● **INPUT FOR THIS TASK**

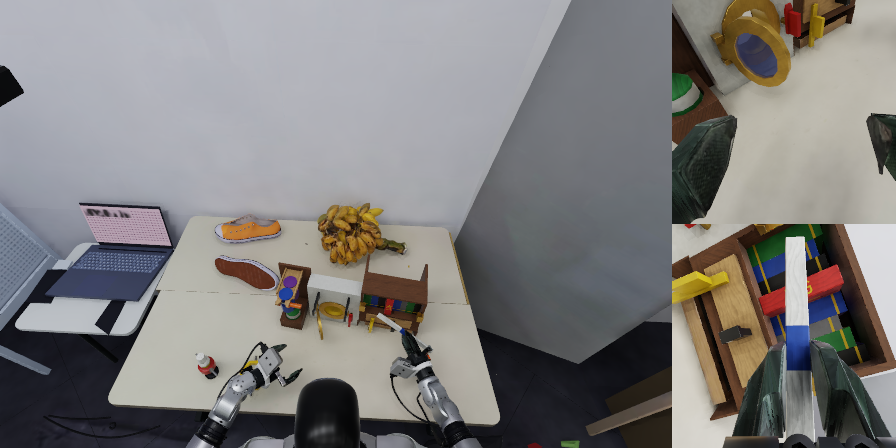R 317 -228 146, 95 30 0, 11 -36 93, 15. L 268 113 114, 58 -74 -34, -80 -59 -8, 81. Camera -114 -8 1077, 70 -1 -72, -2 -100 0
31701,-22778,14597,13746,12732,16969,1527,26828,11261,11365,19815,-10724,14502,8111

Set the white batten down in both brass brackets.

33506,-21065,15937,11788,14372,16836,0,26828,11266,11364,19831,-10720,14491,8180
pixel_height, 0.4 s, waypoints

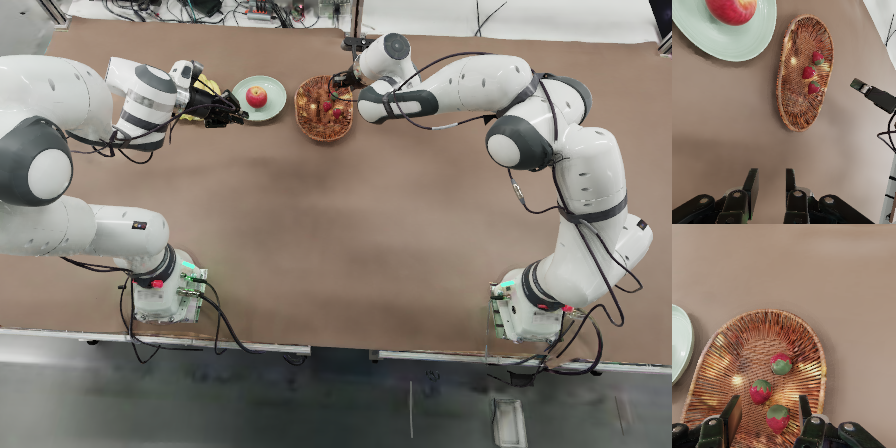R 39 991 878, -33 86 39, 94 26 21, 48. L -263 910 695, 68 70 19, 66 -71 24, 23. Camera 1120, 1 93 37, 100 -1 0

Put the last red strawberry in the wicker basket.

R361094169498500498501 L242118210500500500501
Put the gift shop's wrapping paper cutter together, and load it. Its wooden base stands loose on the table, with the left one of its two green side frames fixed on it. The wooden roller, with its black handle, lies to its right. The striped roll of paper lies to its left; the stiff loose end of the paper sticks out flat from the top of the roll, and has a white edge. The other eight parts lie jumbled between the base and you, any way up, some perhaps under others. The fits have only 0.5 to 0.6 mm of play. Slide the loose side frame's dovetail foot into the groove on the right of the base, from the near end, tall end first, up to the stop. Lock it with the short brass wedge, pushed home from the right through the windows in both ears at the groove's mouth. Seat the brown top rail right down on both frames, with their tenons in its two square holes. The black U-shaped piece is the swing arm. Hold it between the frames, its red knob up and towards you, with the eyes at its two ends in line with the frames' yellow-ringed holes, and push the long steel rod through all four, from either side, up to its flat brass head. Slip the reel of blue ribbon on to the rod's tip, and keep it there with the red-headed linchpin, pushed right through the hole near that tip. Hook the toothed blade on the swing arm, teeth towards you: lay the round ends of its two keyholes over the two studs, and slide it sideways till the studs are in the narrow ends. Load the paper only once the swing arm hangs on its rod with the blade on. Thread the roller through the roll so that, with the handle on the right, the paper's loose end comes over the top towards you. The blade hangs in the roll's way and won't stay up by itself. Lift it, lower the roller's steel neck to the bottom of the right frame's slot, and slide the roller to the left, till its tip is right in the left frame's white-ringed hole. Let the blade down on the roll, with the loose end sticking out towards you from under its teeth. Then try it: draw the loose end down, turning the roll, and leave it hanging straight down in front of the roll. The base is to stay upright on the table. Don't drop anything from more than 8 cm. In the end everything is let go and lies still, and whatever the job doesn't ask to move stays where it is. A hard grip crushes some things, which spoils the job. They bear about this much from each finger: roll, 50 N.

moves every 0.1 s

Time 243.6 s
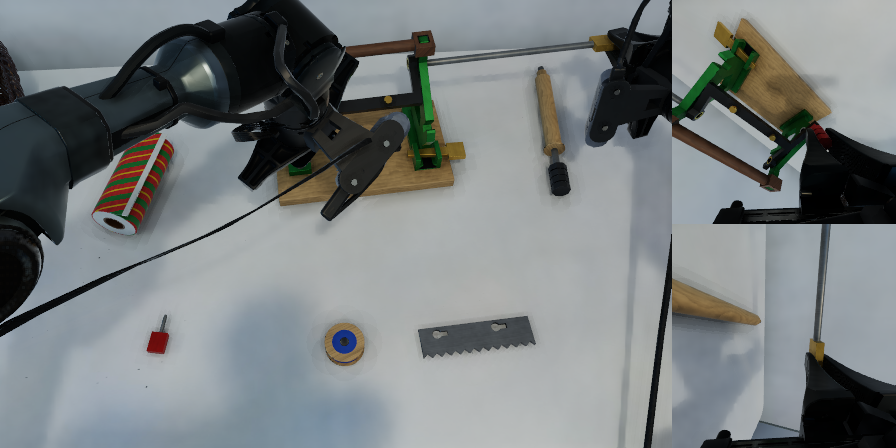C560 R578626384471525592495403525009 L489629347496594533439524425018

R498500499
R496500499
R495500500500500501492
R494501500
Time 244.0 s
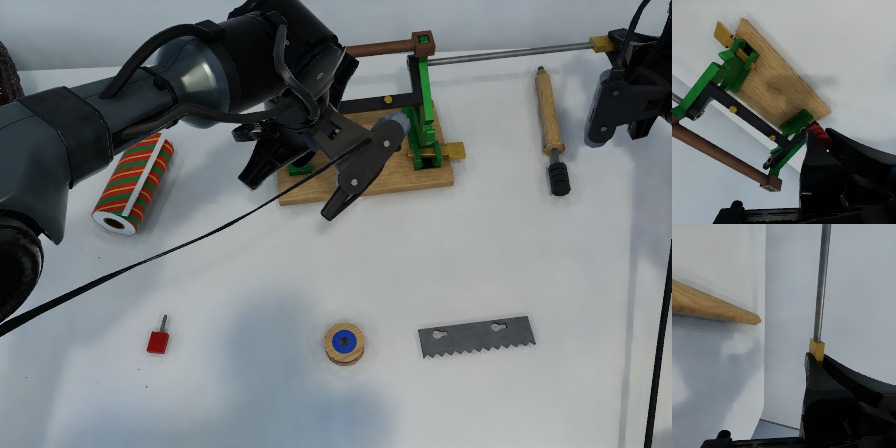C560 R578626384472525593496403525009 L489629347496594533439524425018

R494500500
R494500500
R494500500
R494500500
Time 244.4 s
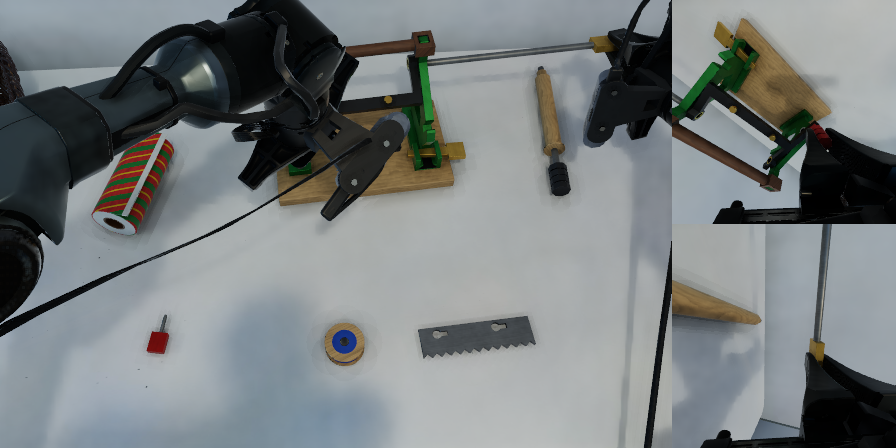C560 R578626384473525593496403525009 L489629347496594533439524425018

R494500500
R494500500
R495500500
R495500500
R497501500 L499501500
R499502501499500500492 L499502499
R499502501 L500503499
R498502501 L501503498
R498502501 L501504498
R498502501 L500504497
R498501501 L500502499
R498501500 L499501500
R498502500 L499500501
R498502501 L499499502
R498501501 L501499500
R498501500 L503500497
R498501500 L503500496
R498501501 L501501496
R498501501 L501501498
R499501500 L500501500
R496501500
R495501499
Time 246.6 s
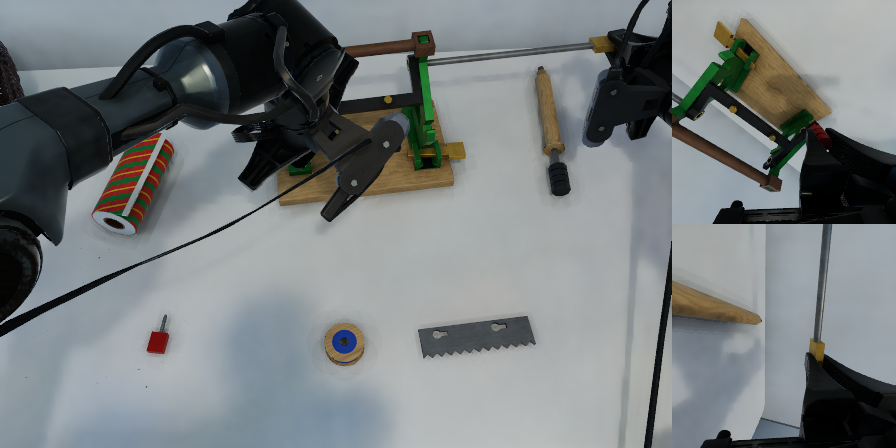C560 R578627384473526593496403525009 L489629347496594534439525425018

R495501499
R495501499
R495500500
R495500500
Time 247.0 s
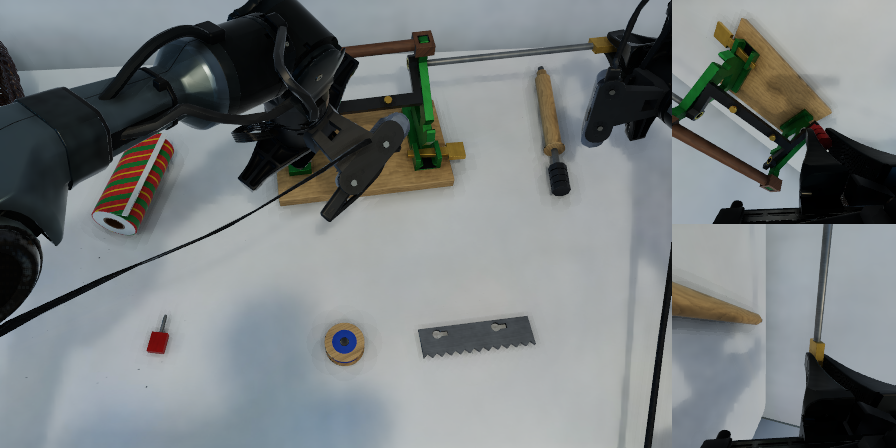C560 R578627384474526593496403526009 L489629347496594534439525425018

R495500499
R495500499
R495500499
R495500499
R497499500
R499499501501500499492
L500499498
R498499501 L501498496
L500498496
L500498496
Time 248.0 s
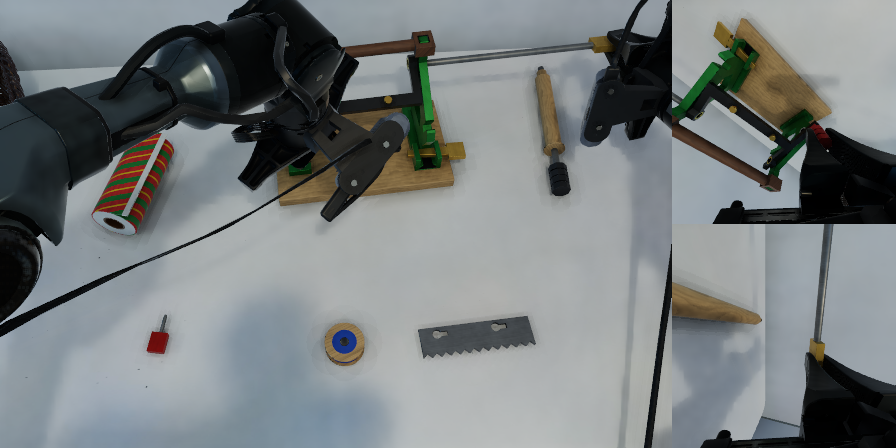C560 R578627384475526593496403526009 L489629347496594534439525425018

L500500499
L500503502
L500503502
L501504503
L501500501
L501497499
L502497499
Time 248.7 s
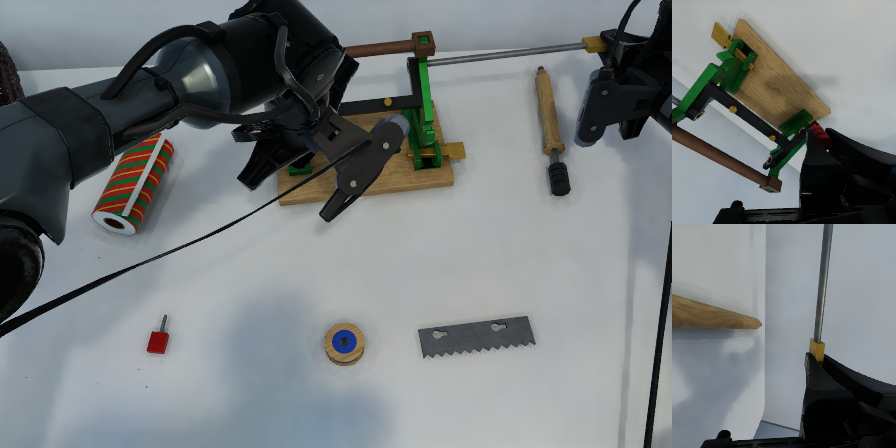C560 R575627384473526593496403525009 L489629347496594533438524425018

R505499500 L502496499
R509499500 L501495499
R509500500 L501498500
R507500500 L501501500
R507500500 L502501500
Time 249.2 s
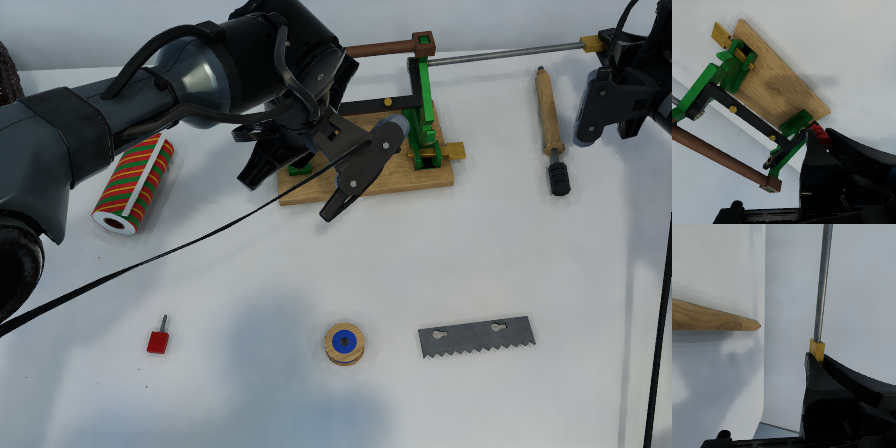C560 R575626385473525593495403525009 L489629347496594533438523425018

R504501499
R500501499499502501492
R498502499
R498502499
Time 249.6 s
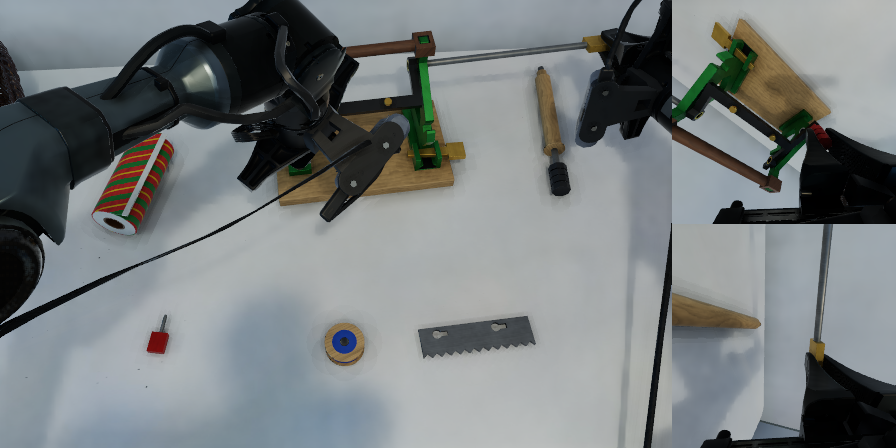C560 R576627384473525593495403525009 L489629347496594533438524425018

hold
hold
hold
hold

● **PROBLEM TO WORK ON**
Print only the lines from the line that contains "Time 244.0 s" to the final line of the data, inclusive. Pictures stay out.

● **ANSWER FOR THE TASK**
Time 244.0 s
C560 R578626384472525593496403525009 L489629347496594533439524425018

R494500500
R494500500
R494500500
R494500500
Time 244.4 s
C560 R578626384473525593496403525009 L489629347496594533439524425018

R494500500
R494500500
R495500500
R495500500
R497501500 L499501500
R499502501499500500492 L499502499
R499502501 L500503499
R498502501 L501503498
R498502501 L501504498
R498502501 L500504497
R498501501 L500502499
R498501500 L499501500
R498502500 L499500501
R498502501 L499499502
R498501501 L501499500
R498501500 L503500497
R498501500 L503500496
R498501501 L501501496
R498501501 L501501498
R499501500 L500501500
R496501500
R495501499
Time 246.6 s
C560 R578627384473526593496403525009 L489629347496594534439525425018

R495501499
R495501499
R495500500
R495500500
Time 247.0 s
C560 R578627384474526593496403526009 L489629347496594534439525425018

R495500499
R495500499
R495500499
R495500499
R497499500
R499499501501500499492
L500499498
R498499501 L501498496
L500498496
L500498496
Time 248.0 s
C560 R578627384475526593496403526009 L489629347496594534439525425018

L500500499
L500503502
L500503502
L501504503
L501500501
L501497499
L502497499
Time 248.7 s
C560 R575627384473526593496403525009 L489629347496594533438524425018

R505499500 L502496499
R509499500 L501495499
R509500500 L501498500
R507500500 L501501500
R507500500 L502501500
Time 249.2 s
C560 R575626385473525593495403525009 L489629347496594533438523425018

R504501499
R500501499499502501492
R498502499
R498502499
Time 249.6 s
C560 R576627384473525593495403525009 L489629347496594533438524425018

hold
hold
hold
hold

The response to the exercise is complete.